Curated! I think it’s generally great when people explain what they’re doing and why in way legibile to those not working on it. Great because it let’s others potentially get involved, build on it, expose flaws or omissions, etc. This one seems particularly clear and well written. While I haven’t read all of the research, nor am I particularly qualified to comment on it, I like the idea of a principled/systematic approach behind, in comparison to a lot of work that isn’t coming on a deeper, bigger, framework.
(While I’m here though, I’ll add a link to Dmitry Vaintrob’s comment that Jacob Hilton described as “best critique of ARC’s research agenda that I have read since we started working on heuristic explanations”. Eliciting such feedback is the kind of good thing that comes out of up writing agendas – it’s possible or likely Dmitry was already tracking the work and already had these critiques, but a post like this seems like a good way to propagate them and have a public back and forth.)
I like this attitude.

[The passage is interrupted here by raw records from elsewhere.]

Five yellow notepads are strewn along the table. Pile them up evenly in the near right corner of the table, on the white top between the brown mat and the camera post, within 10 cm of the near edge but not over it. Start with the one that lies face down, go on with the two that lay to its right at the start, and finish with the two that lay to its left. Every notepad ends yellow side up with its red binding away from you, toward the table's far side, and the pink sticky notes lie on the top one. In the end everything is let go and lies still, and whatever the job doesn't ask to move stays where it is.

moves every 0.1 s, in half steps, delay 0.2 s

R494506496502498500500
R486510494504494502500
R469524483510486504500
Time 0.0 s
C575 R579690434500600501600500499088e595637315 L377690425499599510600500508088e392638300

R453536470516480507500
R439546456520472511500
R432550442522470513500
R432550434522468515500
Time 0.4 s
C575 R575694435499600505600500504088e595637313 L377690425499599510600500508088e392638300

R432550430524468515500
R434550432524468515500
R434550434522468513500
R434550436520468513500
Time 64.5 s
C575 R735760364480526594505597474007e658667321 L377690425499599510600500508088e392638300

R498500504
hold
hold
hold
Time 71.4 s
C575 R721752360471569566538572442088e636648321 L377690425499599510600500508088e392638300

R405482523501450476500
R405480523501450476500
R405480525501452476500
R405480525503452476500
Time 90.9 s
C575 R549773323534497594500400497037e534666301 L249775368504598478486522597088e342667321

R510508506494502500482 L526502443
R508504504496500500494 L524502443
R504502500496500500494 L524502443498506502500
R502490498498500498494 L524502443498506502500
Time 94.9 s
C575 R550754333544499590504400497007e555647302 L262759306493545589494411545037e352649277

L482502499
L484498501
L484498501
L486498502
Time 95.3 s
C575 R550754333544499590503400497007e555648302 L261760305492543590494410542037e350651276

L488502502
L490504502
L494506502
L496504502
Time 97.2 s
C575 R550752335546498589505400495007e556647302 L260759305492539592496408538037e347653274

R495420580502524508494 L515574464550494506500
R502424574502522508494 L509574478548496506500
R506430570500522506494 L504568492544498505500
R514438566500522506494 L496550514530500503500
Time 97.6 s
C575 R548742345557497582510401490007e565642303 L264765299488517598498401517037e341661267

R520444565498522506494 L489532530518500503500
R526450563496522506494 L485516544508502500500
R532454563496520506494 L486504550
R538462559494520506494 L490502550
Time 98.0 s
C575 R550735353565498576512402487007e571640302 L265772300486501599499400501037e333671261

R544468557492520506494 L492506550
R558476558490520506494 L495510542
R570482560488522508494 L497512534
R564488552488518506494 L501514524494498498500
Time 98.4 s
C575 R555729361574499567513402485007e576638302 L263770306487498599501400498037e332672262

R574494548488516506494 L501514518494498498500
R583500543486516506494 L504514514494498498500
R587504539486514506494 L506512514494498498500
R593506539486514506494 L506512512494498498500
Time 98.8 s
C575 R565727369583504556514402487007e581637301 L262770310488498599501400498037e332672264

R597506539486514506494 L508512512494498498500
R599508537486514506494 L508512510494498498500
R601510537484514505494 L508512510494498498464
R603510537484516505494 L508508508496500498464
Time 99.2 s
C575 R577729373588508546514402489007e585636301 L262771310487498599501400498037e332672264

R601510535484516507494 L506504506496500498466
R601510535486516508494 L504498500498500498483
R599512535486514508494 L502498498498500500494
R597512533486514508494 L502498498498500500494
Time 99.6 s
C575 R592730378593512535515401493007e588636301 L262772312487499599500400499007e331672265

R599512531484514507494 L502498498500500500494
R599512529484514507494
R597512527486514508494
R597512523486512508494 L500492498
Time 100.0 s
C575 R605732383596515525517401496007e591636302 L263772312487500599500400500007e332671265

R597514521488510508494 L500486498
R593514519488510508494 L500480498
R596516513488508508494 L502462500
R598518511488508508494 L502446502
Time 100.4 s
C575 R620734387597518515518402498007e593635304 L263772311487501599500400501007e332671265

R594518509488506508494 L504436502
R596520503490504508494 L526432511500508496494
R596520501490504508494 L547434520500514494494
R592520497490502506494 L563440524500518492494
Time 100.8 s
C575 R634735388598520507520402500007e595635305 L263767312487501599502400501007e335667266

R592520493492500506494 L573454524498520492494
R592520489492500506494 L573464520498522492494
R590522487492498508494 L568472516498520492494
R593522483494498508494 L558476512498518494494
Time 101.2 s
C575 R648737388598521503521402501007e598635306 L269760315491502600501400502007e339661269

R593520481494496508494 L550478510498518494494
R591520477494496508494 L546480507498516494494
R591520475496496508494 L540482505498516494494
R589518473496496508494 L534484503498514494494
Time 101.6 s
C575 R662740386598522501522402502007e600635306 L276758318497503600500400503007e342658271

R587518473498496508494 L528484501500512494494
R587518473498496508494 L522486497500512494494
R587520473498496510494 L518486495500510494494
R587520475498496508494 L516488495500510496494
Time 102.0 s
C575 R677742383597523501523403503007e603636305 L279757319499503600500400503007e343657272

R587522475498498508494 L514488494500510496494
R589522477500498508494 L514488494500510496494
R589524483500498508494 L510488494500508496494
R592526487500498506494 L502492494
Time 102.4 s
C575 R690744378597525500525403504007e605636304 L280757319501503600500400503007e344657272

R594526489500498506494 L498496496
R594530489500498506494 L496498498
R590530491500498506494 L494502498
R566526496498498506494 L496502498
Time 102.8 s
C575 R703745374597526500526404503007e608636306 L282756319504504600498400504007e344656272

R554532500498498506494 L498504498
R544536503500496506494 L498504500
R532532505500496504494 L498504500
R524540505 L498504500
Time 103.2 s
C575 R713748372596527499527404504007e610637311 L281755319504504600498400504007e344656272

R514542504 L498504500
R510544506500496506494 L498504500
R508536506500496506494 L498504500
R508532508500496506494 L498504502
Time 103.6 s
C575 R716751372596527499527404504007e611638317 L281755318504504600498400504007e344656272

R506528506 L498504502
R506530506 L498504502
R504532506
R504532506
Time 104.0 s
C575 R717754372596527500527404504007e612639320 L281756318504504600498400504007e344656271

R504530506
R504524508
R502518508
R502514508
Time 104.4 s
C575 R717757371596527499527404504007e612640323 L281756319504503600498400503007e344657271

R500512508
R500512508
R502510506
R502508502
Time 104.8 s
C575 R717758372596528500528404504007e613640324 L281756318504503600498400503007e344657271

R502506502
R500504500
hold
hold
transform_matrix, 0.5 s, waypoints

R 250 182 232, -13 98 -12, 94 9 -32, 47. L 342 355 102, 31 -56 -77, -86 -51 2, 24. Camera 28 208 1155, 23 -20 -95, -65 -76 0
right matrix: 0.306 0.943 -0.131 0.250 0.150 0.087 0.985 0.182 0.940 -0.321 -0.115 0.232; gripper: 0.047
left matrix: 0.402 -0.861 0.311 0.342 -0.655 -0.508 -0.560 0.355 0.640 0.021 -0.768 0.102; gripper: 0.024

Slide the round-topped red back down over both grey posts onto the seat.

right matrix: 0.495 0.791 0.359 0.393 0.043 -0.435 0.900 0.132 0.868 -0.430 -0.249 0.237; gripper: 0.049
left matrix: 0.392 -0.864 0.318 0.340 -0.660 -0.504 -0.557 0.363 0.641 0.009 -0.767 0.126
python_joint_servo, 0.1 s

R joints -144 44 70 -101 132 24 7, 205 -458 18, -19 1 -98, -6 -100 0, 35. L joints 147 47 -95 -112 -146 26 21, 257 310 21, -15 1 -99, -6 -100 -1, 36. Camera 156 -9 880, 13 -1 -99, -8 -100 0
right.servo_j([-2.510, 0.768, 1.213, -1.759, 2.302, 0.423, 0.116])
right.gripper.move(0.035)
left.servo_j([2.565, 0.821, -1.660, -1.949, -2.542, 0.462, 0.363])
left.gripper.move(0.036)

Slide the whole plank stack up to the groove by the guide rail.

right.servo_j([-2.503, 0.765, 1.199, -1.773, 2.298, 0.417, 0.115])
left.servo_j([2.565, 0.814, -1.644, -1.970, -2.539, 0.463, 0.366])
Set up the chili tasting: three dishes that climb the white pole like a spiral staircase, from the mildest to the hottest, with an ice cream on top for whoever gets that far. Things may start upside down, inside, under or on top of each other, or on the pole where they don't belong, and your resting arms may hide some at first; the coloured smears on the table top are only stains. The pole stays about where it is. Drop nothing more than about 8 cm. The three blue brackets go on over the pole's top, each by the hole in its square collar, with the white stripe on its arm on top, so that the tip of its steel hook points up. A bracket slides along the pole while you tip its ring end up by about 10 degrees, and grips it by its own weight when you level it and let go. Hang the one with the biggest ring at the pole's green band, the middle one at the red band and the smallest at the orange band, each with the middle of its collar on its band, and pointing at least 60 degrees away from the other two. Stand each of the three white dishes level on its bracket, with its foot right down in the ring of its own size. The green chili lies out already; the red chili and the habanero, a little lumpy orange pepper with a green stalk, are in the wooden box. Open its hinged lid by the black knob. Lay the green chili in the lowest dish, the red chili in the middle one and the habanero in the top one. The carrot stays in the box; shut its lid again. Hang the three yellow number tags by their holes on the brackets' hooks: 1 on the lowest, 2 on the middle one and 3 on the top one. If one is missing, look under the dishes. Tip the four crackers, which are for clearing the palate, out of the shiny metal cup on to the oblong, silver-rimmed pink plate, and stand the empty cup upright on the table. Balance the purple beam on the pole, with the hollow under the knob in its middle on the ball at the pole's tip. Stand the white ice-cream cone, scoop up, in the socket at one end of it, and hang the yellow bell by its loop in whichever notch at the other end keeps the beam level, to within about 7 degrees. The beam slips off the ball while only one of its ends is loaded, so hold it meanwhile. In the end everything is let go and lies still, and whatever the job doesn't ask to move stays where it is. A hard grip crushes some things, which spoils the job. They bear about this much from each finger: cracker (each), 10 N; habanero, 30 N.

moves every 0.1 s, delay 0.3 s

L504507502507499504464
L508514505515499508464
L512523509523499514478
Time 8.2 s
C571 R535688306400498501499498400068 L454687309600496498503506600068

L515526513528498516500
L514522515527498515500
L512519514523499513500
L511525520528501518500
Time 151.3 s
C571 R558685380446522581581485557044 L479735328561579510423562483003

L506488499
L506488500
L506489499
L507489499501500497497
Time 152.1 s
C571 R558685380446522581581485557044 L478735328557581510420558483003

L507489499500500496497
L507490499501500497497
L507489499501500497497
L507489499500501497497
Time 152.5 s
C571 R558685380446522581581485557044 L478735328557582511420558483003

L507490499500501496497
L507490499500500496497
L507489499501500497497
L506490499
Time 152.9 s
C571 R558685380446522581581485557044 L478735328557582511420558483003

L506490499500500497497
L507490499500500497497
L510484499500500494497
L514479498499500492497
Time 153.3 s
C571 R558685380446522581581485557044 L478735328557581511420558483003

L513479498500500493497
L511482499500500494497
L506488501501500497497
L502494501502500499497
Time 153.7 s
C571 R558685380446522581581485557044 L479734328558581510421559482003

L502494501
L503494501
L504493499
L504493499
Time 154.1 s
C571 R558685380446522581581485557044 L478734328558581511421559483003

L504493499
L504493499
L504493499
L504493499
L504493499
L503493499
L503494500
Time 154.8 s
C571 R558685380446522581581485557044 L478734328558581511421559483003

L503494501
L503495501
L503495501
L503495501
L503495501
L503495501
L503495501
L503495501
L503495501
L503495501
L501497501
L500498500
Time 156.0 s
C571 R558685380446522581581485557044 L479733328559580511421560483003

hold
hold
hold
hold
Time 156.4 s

The human standard, I think often in alignment work too, is to argue why one’s plan will work and find stories for that, and adopting the methodology of the opposite, especially given the unknowns, is much needed in alignment work.
Overall, this is neat. Kudos to Jacob (and rest of the team) for taking the time to put this all together. Doesn’t seem all that quick to write, and I think it’d be easy to think they ought to not take time out off from further object-level research to write it. Thanks!
Thanks for the detailed post!
I personally would have liked to see some mention of the classic ‘outer’ alignment questions that are subproblems of robustness and ELK. E.g. What counts as ‘generalizing correctly’? → How do you learn how humans want the AI to generalize? → How do you model humans as systems that have preferences about how to model them?